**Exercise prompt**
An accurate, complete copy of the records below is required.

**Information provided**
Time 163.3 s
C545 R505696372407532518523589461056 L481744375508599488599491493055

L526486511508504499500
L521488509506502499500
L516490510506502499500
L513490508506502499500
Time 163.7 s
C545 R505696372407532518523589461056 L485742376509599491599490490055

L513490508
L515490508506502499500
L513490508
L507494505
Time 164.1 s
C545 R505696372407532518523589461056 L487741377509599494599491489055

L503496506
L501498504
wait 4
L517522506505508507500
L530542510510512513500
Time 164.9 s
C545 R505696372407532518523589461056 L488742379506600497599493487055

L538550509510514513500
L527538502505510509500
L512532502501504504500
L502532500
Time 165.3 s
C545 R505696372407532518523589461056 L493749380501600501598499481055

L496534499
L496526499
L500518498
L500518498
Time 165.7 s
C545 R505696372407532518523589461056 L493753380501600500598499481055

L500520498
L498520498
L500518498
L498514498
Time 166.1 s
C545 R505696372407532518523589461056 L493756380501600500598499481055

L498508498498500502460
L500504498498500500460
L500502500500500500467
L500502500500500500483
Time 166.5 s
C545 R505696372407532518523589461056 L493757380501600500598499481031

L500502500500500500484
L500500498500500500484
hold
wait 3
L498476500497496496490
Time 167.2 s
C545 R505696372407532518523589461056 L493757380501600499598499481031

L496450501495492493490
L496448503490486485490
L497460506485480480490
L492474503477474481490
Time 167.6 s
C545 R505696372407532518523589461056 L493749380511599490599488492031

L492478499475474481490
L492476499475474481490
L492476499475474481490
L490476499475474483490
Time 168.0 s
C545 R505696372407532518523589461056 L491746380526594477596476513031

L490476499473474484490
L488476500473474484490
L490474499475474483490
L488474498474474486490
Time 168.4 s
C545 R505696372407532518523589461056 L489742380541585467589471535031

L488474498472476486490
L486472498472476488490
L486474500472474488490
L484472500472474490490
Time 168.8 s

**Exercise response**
Time 163.3 s
C545 R505696372407532518523589461056 L481744375508599488599491493055

L526486511508504499500
L521488509506502499500
L516490510506502499500
L513490508506502499500
Time 163.7 s
C545 R505696372407532518523589461056 L485742376509599491599490490055

L513490508
L515490508506502499500
L513490508
L507494505
Time 164.1 s
C545 R505696372407532518523589461056 L487741377509599494599491489055

L503496506
L501498504
wait 4
L517522506505508507500
L530542510510512513500
Time 164.9 s
C545 R505696372407532518523589461056 L488742379506600497599493487055

L538550509510514513500
L527538502505510509500
L512532502501504504500
L502532500
Time 165.3 s
C545 R505696372407532518523589461056 L493749380501600501598499481055

L496534499
L496526499
L500518498
L500518498
Time 165.7 s
C545 R505696372407532518523589461056 L493753380501600500598499481055

L500520498
L498520498
L500518498
L498514498
Time 166.1 s
C545 R505696372407532518523589461056 L493756380501600500598499481055

L498508498498500502460
L500504498498500500460
L500502500500500500467
L500502500500500500483
Time 166.5 s
C545 R505696372407532518523589461056 L493757380501600500598499481031

L500502500500500500484
L500500498500500500484
hold
wait 3
L498476500497496496490
Time 167.2 s
C545 R505696372407532518523589461056 L493757380501600499598499481031

L496450501495492493490
L496448503490486485490
L497460506485480480490
L492474503477474481490
Time 167.6 s
C545 R505696372407532518523589461056 L493749380511599490599488492031

L492478499475474481490
L492476499475474481490
L492476499475474481490
L490476499475474483490
Time 168.0 s
C545 R505696372407532518523589461056 L491746380526594477596476513031

L490476499473474484490
L488476500473474484490
L490474499475474483490
L488474498474474486490
Time 168.4 s
C545 R505696372407532518523589461056 L489742380541585467589471535031

L488474498472476486490
L486472498472476488490
L486474500472474488490
L484472500472474490490
Time 168.8 s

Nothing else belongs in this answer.